那天,已经很晚了,医生给请来了。这肯定是有人病得很厉害。医生离开的时候,我正呆在前门附近。我立刻跑到刚同医生说过话的护士跟前。
“海伦·伯恩斯怎么样了?”
“很不好。”她回答。
“医生怎么说的?”
“他说她不会在这里呆很久了。”
要是在平时,我会把这句话理解为海伦快要回到自己家里去了,决不会疑心这意味着她快死了;可是此刻,我一下子就明白了。我感到一阵恐怖,接着是一阵强烈的悲痛,然后又迫不及待地想见她一面。我赶紧询问她的住处。
“她在坦普尔小姐的房间里。”护士说。
“我可以去跟她说句话吗?”
“不可以,孩子。”
九点整,米勒小姐招呼我们上床睡觉。
两个小时以后,我轻轻地爬起来,没穿鞋,蹑手蹑脚地溜出来去到坦普尔小姐的寝室。它在房子的另一头,我知道怎么走。我飞快地走过伤寒病房,生怕守夜的护士听见我的脚步声。终于走到了,我轻轻推开门,用眼睛寻找海伦,生怕看到的是死亡。
紧挨着坦普尔小姐的床并被它的白色帐子半掩着的是一张小床。我看到被单下面有个身影轮廓。刚才回答我问话的护士坐在一张椅子上睡着了。坦普尔小姐不在,后来听说她被叫到伤寒病房里一个昏迷病人床边去了。我迳直走到小床跟前。
“海伦!”我轻轻地叫她,“你醒着吗?”
她动了一下,我看见了她苍白消瘦而又宁静的面孔。
“是你吗,简?”她用她那温和的声音问。
“啊,她不会死!他们弄错了!”我想,“如果她就要死了,表情不会这样安详,讲话不会这样镇静自若。”
“你为什么上这儿来,简?已经十一点多了。几分钟以前我听到钟敲了十一下。”
“我来看你,海伦。听说你病得很厉害,要是不来跟你说说话,我就睡不着。”
“那么,你是来跟我告别的。也许你来得正是时候。”
“你要上哪儿去,海伦?要回家吗?”
“是的,回到我永久的家——最后的家。”
“不,不,海伦!”我悲痛极了,说不出话。在我竭力忍住眼泪的时候,海伦开始咳嗽了。咳嗽过去,她精疲力竭地躺了几分钟,然后低声说道:
“我很幸福,简。当你听说我死了的时候,千万不要悲伤。我们都有一死,使我离开人世的这种病是缓和的,并不痛苦。我的心很平静。我没有留下什么人在人世上为我悲痛。我只有一个父亲,他最近重新结了婚,不会想念我。我就要到上帝那儿去了。”

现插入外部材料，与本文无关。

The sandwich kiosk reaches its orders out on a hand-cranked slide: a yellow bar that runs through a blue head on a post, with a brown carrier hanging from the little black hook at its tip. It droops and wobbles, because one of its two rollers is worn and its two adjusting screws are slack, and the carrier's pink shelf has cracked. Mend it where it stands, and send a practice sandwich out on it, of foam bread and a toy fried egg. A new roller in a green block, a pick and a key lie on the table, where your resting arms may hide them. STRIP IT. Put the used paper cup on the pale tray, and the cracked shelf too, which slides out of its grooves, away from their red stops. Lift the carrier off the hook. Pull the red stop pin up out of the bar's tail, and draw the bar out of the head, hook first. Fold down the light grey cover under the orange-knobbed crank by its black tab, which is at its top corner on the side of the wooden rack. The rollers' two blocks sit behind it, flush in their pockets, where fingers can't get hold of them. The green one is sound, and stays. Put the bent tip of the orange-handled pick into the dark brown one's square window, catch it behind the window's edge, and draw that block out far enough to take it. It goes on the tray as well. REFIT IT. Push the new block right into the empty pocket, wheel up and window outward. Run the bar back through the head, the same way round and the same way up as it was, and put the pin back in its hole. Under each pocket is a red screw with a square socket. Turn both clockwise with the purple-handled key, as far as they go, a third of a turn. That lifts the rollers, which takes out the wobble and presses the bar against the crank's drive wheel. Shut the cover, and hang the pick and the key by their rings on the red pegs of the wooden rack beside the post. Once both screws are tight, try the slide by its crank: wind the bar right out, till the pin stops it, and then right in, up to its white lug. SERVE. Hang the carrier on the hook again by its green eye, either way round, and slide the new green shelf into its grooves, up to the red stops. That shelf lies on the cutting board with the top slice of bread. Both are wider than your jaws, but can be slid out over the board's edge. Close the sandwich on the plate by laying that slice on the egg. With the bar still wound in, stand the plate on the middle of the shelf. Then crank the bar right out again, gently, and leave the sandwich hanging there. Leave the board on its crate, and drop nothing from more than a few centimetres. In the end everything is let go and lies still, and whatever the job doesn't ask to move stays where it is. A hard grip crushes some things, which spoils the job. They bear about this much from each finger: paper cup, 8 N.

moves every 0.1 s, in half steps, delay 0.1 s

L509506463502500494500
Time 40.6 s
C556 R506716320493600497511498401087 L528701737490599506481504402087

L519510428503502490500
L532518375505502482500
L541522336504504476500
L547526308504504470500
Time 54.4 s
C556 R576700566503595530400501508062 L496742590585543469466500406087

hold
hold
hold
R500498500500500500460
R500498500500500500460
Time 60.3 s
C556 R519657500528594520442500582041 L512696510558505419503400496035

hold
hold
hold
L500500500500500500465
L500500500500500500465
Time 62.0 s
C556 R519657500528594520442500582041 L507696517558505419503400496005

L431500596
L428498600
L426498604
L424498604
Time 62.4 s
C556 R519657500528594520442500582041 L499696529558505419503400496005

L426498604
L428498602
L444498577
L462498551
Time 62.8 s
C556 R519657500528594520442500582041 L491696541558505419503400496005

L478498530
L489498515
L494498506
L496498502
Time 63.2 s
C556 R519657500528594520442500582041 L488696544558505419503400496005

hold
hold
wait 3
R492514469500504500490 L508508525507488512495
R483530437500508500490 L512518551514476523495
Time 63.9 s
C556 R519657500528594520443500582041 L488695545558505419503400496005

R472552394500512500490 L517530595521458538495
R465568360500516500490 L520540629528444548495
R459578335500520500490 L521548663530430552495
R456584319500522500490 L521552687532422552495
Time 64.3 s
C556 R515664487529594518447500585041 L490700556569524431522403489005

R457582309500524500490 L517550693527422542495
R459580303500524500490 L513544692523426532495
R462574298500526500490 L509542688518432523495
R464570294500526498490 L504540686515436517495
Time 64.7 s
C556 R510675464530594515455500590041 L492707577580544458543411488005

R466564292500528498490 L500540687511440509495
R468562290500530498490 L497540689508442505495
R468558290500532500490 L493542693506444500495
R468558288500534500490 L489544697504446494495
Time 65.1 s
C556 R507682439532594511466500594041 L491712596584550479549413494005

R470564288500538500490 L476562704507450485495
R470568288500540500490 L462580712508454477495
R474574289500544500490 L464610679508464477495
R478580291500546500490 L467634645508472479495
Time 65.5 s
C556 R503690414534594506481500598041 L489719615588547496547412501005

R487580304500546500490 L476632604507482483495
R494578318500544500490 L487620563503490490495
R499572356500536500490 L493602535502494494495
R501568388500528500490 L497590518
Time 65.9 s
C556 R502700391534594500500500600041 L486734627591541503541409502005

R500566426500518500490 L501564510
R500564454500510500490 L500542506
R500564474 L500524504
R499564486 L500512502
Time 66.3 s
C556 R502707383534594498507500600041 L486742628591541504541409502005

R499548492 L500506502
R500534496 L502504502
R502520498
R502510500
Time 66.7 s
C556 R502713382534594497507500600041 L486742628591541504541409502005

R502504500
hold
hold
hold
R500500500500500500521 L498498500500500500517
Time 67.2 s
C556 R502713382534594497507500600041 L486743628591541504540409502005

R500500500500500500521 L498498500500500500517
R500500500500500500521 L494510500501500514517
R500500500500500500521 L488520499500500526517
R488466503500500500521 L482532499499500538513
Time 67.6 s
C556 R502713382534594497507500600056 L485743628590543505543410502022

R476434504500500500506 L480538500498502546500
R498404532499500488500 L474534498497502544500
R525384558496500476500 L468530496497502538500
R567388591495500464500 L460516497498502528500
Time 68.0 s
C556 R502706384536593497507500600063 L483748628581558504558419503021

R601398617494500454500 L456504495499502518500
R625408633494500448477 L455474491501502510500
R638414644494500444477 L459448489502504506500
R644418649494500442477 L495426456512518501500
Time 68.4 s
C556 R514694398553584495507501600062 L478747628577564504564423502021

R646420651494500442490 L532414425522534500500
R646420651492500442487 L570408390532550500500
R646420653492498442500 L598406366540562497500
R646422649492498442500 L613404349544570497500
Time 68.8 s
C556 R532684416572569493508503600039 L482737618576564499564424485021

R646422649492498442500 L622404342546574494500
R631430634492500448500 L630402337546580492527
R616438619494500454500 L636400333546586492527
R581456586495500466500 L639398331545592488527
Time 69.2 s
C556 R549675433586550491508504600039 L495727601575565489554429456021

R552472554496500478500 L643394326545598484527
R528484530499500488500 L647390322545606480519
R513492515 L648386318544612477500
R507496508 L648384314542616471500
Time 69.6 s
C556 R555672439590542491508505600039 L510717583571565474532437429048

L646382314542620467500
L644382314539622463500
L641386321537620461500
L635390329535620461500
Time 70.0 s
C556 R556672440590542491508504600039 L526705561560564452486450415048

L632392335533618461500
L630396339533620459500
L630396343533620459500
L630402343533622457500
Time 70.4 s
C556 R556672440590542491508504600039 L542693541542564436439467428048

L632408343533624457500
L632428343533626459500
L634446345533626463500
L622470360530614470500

过了一会儿,她又说:“我多么舒服啊!最后这阵咳嗽叫我感到有点累,我好像可以睡着了。不要离开我,简,我喜欢你待在我身边。”
“我就待在这儿,亲爱的海伦,谁也不能叫我离开你。”我在她身边躺下了。
“你暖和吗,亲爱的?”
“暖和。”
“晚安,简。”
“晚安,海伦。”
她吻了我,我也吻了她。我们两人都马上就睡着了。
我醒来的时候,却躺在护士怀里,天已大亮。过了两天我才听说,坦普尔小姐黎明时分回到自己的屋子,发现我躺在小床上,我的脸靠着海伦的肩膀,我的胳膊搂着她的脖子。我睡着了,而海伦……已经死了。